This year our Greater St. Louis branch will have its spring dinner on April 4 at the Congress Hotel. Special guest, who will address the dinner, is Mrs. Oswald B. Lord. Mrs. Lord is the U.S. representative on the Human Rights Commission and has been an alternate delegate to the U.S. General Assembly since 1953.

Mrs. Lord has just returned from a two-month trip in Southeast Asia, France and Spain and she must have many interesting impressions, gathered from her observations of people and situations on this trip, to impart to her audience.

Mrs. Lord will be introduced by Dr. Franc L. McCluer, president of Lindenwood College of St. Charles, Mo. We at the headquarters of the AAUN are hoping that this branch's meeting will be a great success.

I think this is a good time to mention the information which has come to me from the Christian Rural Overseas Program, known as CROP.

This organization receives gifts for the world's needy and says that, because of the landslides and extensive flooding in the wake of Europe's severest winter in 200 years, it expects larger shipments of food than was planned will be sent to Europe this spring.

The Church World Service ships and administers these supplies in the field, just as it administers the distribution of surplus food supplies released by the U.S. government and draws on CROP contributions to bear part of the handling costs for these surpluses.

This service also handles medicine and gifts of clothing for people made homeless from landslides along the Danube.

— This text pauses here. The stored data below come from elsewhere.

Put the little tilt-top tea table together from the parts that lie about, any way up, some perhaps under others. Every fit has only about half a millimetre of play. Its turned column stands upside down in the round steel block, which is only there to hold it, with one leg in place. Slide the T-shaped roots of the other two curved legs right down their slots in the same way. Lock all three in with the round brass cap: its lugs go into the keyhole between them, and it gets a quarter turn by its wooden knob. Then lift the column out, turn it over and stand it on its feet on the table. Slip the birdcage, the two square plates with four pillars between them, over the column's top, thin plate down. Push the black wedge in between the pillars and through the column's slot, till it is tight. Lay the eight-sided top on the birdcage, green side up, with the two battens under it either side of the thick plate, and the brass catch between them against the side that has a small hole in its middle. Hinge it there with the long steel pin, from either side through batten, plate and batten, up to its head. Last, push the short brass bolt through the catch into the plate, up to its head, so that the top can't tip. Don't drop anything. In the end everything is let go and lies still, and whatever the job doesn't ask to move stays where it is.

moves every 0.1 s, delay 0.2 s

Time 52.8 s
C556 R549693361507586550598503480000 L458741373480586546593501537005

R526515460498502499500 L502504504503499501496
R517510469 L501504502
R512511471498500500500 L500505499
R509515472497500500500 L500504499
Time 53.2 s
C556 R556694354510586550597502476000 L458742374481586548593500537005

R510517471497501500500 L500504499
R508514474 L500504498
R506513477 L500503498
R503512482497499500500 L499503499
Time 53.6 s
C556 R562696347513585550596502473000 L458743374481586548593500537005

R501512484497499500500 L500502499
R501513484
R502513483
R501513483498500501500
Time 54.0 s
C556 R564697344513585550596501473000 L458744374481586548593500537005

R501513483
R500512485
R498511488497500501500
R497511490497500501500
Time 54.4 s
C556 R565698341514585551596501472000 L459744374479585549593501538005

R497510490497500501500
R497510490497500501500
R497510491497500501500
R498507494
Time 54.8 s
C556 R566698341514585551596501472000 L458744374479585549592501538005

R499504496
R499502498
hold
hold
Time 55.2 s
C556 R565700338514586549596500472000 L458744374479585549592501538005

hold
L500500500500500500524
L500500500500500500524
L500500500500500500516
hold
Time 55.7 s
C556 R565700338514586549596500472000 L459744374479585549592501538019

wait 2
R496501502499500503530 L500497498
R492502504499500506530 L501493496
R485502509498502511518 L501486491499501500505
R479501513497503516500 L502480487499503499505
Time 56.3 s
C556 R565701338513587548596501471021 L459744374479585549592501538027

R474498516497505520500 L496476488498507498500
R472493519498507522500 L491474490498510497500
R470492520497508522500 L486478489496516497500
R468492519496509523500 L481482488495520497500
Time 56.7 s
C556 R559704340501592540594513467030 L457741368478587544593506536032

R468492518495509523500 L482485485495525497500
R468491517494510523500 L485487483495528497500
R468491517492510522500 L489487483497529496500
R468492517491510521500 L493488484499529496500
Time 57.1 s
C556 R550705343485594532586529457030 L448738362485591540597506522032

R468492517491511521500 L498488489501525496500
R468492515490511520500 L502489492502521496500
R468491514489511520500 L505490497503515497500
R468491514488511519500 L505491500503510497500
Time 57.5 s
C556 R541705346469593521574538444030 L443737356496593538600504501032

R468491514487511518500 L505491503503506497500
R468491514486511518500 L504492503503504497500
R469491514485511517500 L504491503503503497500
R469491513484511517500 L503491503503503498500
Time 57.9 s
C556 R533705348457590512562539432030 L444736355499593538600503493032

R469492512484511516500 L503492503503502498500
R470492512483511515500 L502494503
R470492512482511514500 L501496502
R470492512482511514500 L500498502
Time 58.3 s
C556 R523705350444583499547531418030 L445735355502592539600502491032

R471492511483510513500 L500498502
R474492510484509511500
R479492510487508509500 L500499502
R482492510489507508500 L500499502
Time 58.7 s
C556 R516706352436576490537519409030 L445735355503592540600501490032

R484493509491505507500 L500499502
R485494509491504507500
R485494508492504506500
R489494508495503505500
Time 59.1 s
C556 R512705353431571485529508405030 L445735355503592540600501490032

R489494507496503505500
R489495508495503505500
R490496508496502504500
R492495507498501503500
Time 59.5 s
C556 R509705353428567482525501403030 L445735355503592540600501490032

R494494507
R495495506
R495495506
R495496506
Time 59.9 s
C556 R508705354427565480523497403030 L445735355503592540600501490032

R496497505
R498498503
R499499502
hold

Winter wheat was almost wiped out in Italy, Germany and France. Italy also suffered extensive damage to her olive oil industry which, it is feared, will take 15 years to rehabilitate.

Originally CROP supplies were intended to go to school lunch programs, orphanages and refugees. But now these supplies have been diverted to the greater needs arising from Europe's severe winter.

Dairy products and rice in the amount of 4,500,000 pounds have been sent to Greece. No complete report has yet been received from Turkey, but 48,000 pounds of food are on their way to that nation. And these organizations fear that more needs will arise as spring advances.

E.R.

(Copyright, 1956, by United Feature Syndicate, Inc.)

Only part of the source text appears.